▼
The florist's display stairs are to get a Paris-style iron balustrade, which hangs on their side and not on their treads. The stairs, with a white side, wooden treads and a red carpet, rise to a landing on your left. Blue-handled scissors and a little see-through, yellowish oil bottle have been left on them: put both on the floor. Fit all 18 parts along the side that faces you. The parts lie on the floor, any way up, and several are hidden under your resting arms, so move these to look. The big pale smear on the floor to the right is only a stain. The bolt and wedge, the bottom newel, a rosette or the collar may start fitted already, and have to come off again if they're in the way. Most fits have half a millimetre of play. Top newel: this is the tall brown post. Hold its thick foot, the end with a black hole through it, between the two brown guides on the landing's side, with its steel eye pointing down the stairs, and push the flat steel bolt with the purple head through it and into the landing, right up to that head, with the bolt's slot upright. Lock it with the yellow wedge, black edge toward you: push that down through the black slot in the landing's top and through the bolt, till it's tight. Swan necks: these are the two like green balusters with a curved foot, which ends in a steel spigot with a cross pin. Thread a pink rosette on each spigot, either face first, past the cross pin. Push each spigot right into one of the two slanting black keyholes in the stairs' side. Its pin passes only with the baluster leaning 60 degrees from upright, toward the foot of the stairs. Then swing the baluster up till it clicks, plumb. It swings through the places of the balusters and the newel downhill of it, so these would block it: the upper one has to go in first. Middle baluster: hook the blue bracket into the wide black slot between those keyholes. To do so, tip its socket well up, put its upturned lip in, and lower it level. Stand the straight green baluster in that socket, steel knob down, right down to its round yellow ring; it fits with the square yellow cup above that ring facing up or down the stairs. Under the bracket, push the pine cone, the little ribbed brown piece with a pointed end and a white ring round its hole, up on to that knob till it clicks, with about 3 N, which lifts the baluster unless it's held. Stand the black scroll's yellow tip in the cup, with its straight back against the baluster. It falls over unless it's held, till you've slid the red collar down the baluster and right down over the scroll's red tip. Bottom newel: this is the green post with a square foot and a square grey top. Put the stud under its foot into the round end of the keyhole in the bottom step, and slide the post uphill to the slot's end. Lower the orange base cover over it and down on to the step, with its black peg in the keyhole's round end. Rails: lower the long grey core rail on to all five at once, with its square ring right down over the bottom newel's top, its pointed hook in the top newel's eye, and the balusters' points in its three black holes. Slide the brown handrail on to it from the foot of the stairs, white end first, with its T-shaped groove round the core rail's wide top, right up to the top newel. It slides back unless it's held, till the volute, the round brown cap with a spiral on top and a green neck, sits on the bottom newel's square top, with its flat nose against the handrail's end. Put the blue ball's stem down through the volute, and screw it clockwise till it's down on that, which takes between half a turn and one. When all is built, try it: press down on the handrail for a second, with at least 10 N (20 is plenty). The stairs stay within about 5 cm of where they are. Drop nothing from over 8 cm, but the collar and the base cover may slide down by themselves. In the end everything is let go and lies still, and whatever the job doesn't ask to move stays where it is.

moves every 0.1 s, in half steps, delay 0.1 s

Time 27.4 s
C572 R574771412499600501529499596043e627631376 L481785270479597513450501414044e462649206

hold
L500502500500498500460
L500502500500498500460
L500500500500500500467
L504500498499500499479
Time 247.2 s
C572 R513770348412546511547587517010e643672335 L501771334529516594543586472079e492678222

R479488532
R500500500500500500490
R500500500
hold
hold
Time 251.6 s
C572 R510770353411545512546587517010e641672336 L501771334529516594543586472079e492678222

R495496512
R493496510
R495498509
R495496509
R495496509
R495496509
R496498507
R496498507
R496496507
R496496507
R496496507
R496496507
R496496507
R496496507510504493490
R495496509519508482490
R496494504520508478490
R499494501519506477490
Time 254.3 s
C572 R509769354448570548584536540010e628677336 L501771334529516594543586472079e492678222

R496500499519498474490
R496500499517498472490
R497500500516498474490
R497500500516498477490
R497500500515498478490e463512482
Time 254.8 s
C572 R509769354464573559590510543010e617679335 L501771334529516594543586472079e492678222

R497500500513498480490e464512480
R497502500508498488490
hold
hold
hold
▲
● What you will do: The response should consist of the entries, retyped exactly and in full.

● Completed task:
The florist's display stairs are to get a Paris-style iron balustrade, which hangs on their side and not on their treads. The stairs, with a white side, wooden treads and a red carpet, rise to a landing on your left. Blue-handled scissors and a little see-through, yellowish oil bottle have been left on them: put both on the floor. Fit all 18 parts along the side that faces you. The parts lie on the floor, any way up, and several are hidden under your resting arms, so move these to look. The big pale smear on the floor to the right is only a stain. The bolt and wedge, the bottom newel, a rosette or the collar may start fitted already, and have to come off again if they're in the way. Most fits have half a millimetre of play. Top newel: this is the tall brown post. Hold its thick foot, the end with a black hole through it, between the two brown guides on the landing's side, with its steel eye pointing down the stairs, and push the flat steel bolt with the purple head through it and into the landing, right up to that head, with the bolt's slot upright. Lock it with the yellow wedge, black edge toward you: push that down through the black slot in the landing's top and through the bolt, till it's tight. Swan necks: these are the two like green balusters with a curved foot, which ends in a steel spigot with a cross pin. Thread a pink rosette on each spigot, either face first, past the cross pin. Push each spigot right into one of the two slanting black keyholes in the stairs' side. Its pin passes only with the baluster leaning 60 degrees from upright, toward the foot of the stairs. Then swing the baluster up till it clicks, plumb. It swings through the places of the balusters and the newel downhill of it, so these would block it: the upper one has to go in first. Middle baluster: hook the blue bracket into the wide black slot between those keyholes. To do so, tip its socket well up, put its upturned lip in, and lower it level. Stand the straight green baluster in that socket, steel knob down, right down to its round yellow ring; it fits with the square yellow cup above that ring facing up or down the stairs. Under the bracket, push the pine cone, the little ribbed brown piece with a pointed end and a white ring round its hole, up on to that knob till it clicks, with about 3 N, which lifts the baluster unless it's held. Stand the black scroll's yellow tip in the cup, with its straight back against the baluster. It falls over unless it's held, till you've slid the red collar down the baluster and right down over the scroll's red tip. Bottom newel: this is the green post with a square foot and a square grey top. Put the stud under its foot into the round end of the keyhole in the bottom step, and slide the post uphill to the slot's end. Lower the orange base cover over it and down on to the step, with its black peg in the keyhole's round end. Rails: lower the long grey core rail on to all five at once, with its square ring right down over the bottom newel's top, its pointed hook in the top newel's eye, and the balusters' points in its three black holes. Slide the brown handrail on to it from the foot of the stairs, white end first, with its T-shaped groove round the core rail's wide top, right up to the top newel. It slides back unless it's held, till the volute, the round brown cap with a spiral on top and a green neck, sits on the bottom newel's square top, with its flat nose against the handrail's end. Put the blue ball's stem down through the volute, and screw it clockwise till it's down on that, which takes between half a turn and one. When all is built, try it: press down on the handrail for a second, with at least 10 N (20 is plenty). The stairs stay within about 5 cm of where they are. Drop nothing from over 8 cm, but the collar and the base cover may slide down by themselves. In the end everything is let go and lies still, and whatever the job doesn't ask to move stays where it is.

moves every 0.1 s, in half steps, delay 0.1 s

Time 27.4 s
C572 R574771412499600501529499596043e627631376 L481785270479597513450501414044e462649206

hold
L500502500500498500460
L500502500500498500460
L500500500500500500467
L504500498499500499479
Time 247.2 s
C572 R513770348412546511547587517010e643672335 L501771334529516594543586472079e492678222

R479488532
R500500500500500500490
R500500500
hold
hold
Time 251.6 s
C572 R510770353411545512546587517010e641672336 L501771334529516594543586472079e492678222

R495496512
R493496510
R495498509
R495496509
R495496509
R495496509
R496498507
R496498507
R496496507
R496496507
R496496507
R496496507
R496496507
R496496507510504493490
R495496509519508482490
R496494504520508478490
R499494501519506477490
Time 254.3 s
C572 R509769354448570548584536540010e628677336 L501771334529516594543586472079e492678222

R496500499519498474490
R496500499517498472490
R497500500516498474490
R497500500516498477490
R497500500515498478490e463512482
Time 254.8 s
C572 R509769354464573559590510543010e617679335 L501771334529516594543586472079e492678222

R497500500513498480490e464512480
R497502500508498488490
hold
hold
hold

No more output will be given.